Satterwhite sees this math curriculum as similar to whole language programs that were popular in reading courses years ago – until it was found this means of replacing the sound-it-out style of phonics with whole-word memorization was a failed system.

From the school’s side, however, comes a long list of reasons to maintain the status quo of the elementary math curriculum.

“This is the program the educators have decided we’re going to use,” said School Board member Don Richardson, Gainesville District, “and I have confidence in that decision … We’re not going to determine our educational program by people making petitions but by the superintendent and the professionals making decisions and following it up with hard data.”

It’s premature at this point, Richardson said, to label Math Investigations a success or failure, because more time is needed for testing.

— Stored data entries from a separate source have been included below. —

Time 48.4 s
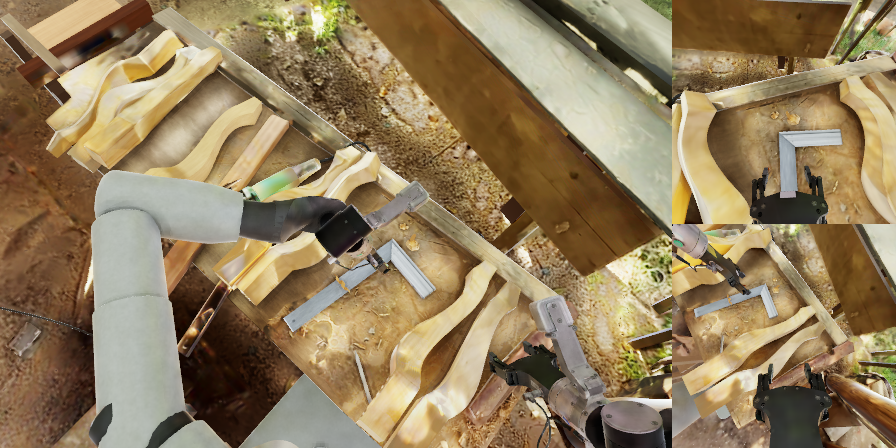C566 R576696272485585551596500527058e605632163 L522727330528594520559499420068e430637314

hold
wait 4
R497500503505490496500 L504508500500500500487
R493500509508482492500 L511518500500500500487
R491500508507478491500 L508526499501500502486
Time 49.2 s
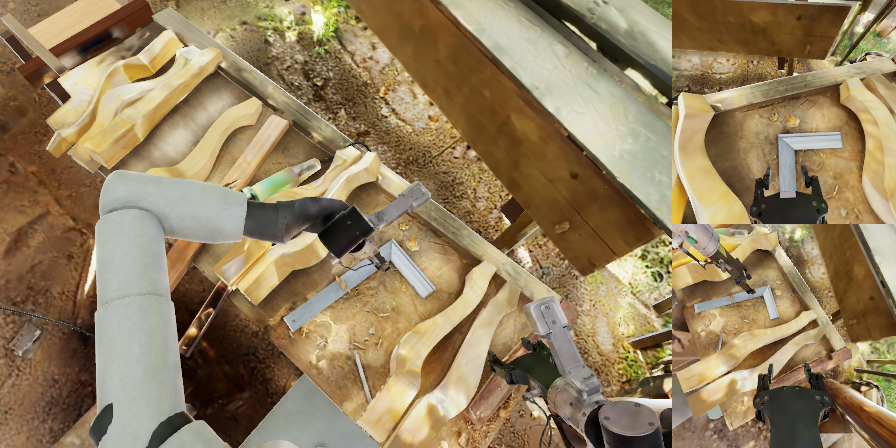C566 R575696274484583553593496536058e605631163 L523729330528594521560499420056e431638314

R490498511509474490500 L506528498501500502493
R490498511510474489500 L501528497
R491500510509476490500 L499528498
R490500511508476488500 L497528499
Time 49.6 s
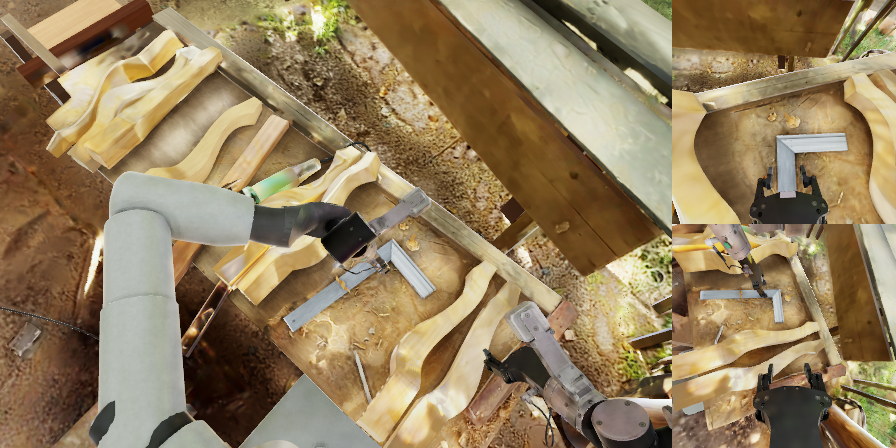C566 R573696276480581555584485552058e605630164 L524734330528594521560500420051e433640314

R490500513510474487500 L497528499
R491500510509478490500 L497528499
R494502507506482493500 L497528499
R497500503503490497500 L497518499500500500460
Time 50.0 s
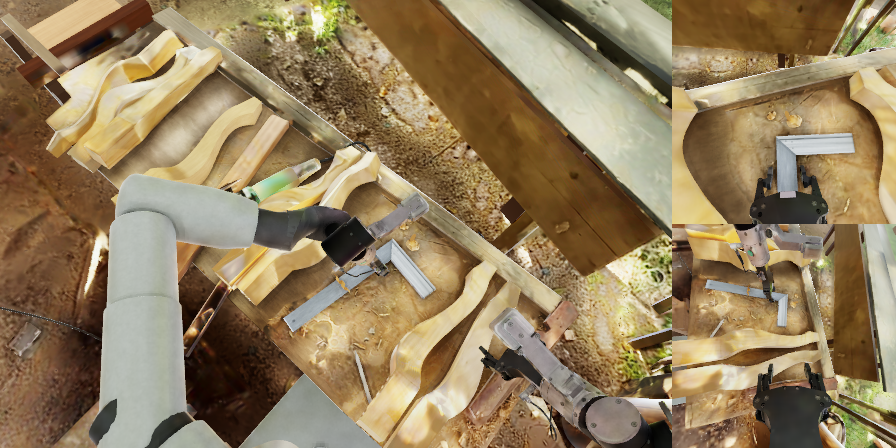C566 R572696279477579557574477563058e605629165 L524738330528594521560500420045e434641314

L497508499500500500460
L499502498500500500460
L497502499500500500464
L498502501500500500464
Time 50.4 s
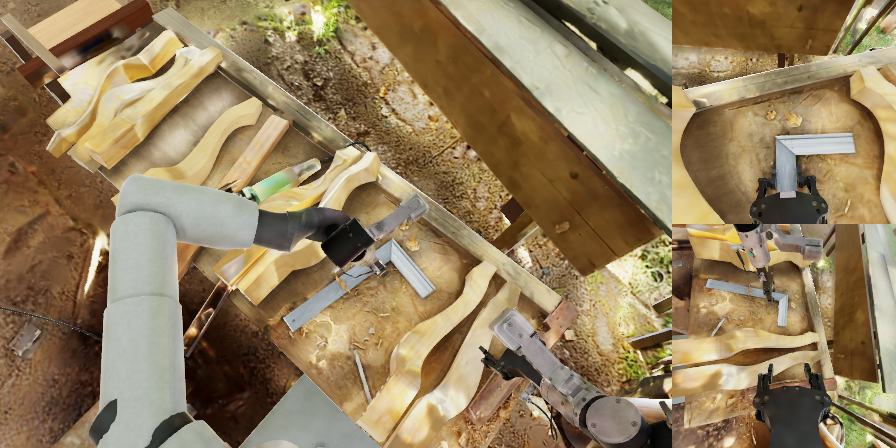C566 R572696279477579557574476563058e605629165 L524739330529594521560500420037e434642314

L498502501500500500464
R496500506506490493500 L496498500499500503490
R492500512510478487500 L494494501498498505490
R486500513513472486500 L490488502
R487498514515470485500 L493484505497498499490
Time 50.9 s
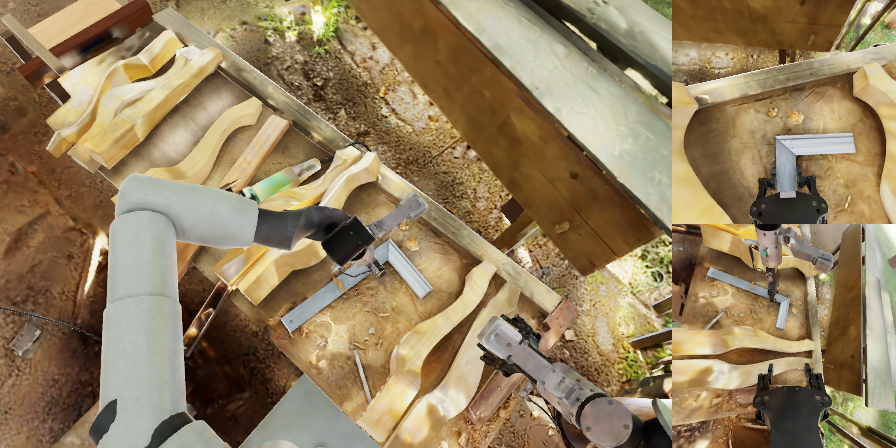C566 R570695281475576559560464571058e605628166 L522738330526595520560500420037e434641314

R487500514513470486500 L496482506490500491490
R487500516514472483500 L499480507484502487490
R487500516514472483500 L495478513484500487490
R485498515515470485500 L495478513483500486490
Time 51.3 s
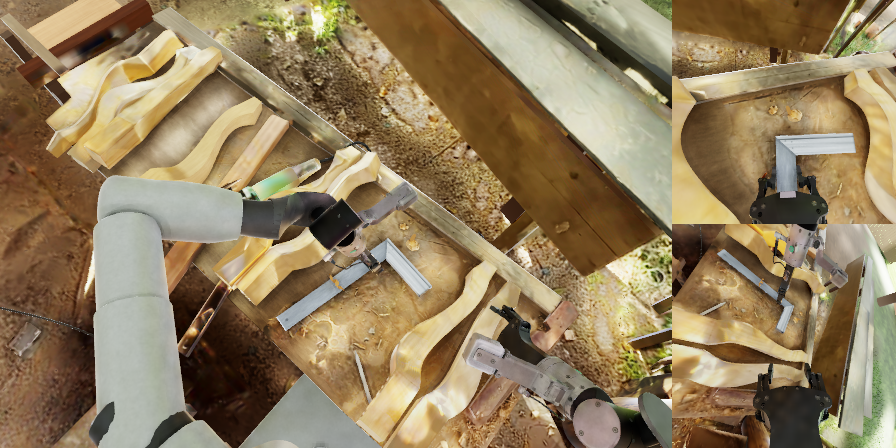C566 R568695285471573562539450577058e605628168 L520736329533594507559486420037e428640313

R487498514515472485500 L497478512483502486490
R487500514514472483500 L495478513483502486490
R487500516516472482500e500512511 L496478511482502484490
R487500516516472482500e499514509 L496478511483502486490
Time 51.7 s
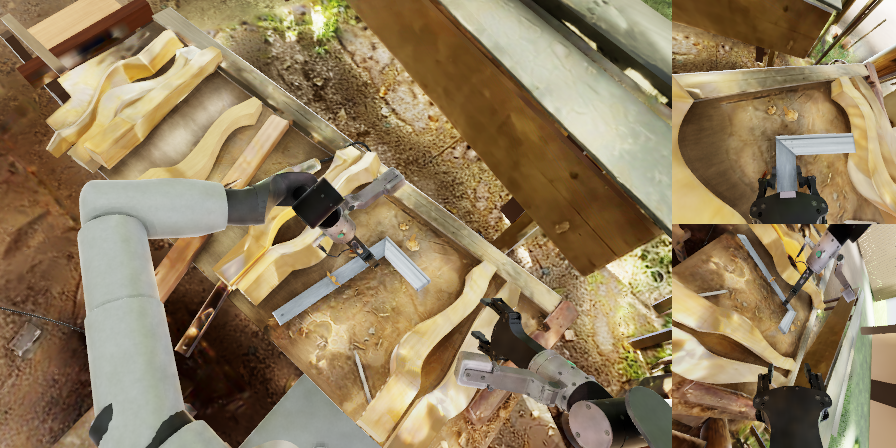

In the meantime, he said, supplementation of the program should not even be considered an option because “it would skew the data to the point where you couldn’t get anything out of it,” where it couldn’t be determined if the test results could be attributed to Investigations or another math curriculum.

Moreover, Richardson said, the parental outcry with the current Investigations taught in the county’s schools stems more from perceived problems with the 2004 version of the curriculum – problems that have since been overcome in the currently used 2008 version.

The two board members with elementary school children learning the Math Investigations approach, as well as Dumfries District’s Betty Covington, were less cut and dry in their assessments of the program, though all nonetheless saw the logic with a wait-and-see attitude.

“I’m certainly very concerned parents are upset about Math Investigations,” said board chairman Milt Johns. “But we made the decision to go with the Investigations material after receiving some very compelling data from staff … and we are going to give them the respect to wait for the data” that conclusively shows whether the program is successful or not.

And Gil Trenum, the newly elected Brentsville representative who began his four-year term of office this month, had this to say: “I understand the approach of the Investigations program. I’m not overly impressed; however, I will reserve making a final decision. I think that’s only fair.”

Math supervisor Carol Knight, meanwhile, said in an e-mail that the level of public outcry for the Investigations program in no way changed her support.

It has, however, strengthened her resolve to “help parents understand the depth of the mathematics that their children will learn in using the multiple strategies that evolve from Investigations.”

One way the school systems fosters this understanding is through targeted instruction and free evening courses to teach parents how to help with Investigations homework. Aimed at promoting the benefits of the curriculum, the classes nonetheless only prove the opposite for some.

“I think if a math curriculum is constructed in such a way that you have to indoctrinate parents to understand it, there is something wrong with that program,” said Satterwhite. “At the elementary level, parents should be able to understand their children’s math homework without taking courses.”